The amount of oxygen our brains use increased by 600 percent compared to 350 percent for our brain size over the course of our evolutionary history. This is important. What would cause an increase in oxygen consumption to the brain? Endurance running. There was further selection in our skeleton for endurance running in our morphology such as the semicircular canal radii. The first humanlike semicircular canal radii were found in Erectus (Spoor, Wood, and Zonneveid, 1994). This meant that we had the ability for running and other agile behaviors which were then selected for. There is also little to no activation of the gluteus medius while walking (Lee et al, 2014), implying that it evolved for more efficient endurance running.
Controlling for body mass in humans, extinct hominins and great apes, Raichlen and Polk (2012) found significant positive correlations with encephalization quotient and hindlimb length (0.93), anterior and posterior radii (0.77 and 0.66 respectively), which support the idea that human athletic ability is tied to neurobiological evolution. A man that was a better athlete compared to another would have a better chance to pass on his genes, as physical fitness is a good predictor of biological fitness. Putting this all together, selection improved our aerobic capacity over our evolutionary history by specifically altering signaling systems responsible for metabolism and oxygen intake (BDNF, VEGF, and IGF-1 (insulin-like growth factor 1), responsible for the regulation of growth hormone), which are important for blood flow, increased muscle capillary density, and a larger brain.

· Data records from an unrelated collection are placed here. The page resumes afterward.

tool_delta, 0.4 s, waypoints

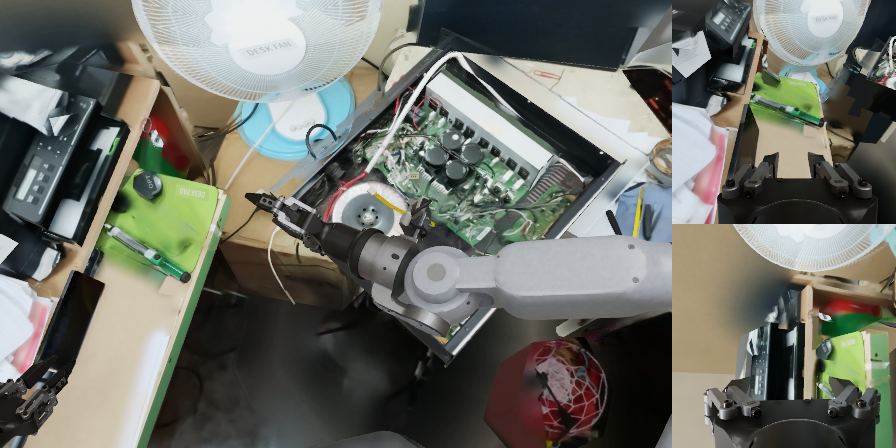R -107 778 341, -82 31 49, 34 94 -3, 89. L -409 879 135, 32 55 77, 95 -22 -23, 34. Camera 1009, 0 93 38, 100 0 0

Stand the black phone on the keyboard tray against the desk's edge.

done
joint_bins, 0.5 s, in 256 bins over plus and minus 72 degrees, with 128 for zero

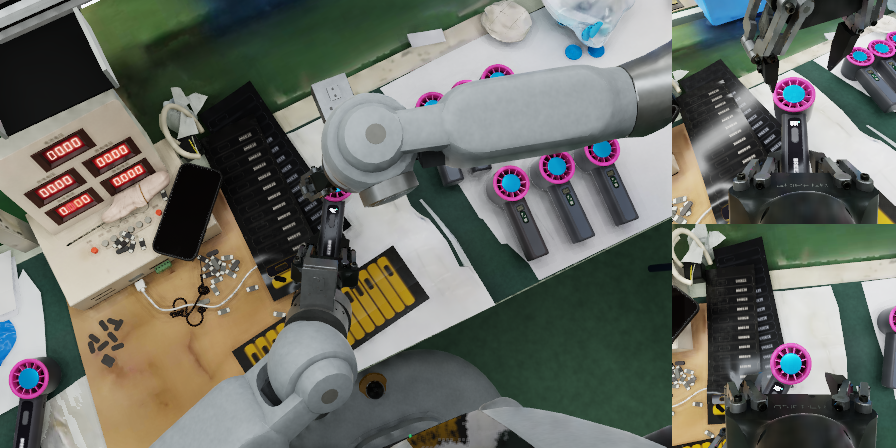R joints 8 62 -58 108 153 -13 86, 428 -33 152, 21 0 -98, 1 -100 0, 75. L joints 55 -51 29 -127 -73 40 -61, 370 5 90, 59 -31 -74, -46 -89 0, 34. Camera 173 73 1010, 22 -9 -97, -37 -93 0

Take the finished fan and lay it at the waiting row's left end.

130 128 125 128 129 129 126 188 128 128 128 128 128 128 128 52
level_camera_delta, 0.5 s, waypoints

Putting this all together, selection improved our aerobic capacity over our evolutionary history by specifically altering signaling systems responsible for metabolism and oxygen intake (BDNF, VEGF, IGF-1). More evidence is needed to corroborate Raichlen and Polk’s (2012) hypothesis. However, with what we know about aerobic capacity and the hormones that drive it and brain size, we can make inferences based on the available data and say, with confidence, that part of our brain evolution was driven by our increased aerobic capacity/morphology, with the catalyst being endurance running. Though with our increased proclivity for athleticism and endurance running, when we became ‘us’, this just shifted the competition and athletic competition—which, hundreds of thousands/millions of years ago would mean life or death, mate or no mate, food or no food.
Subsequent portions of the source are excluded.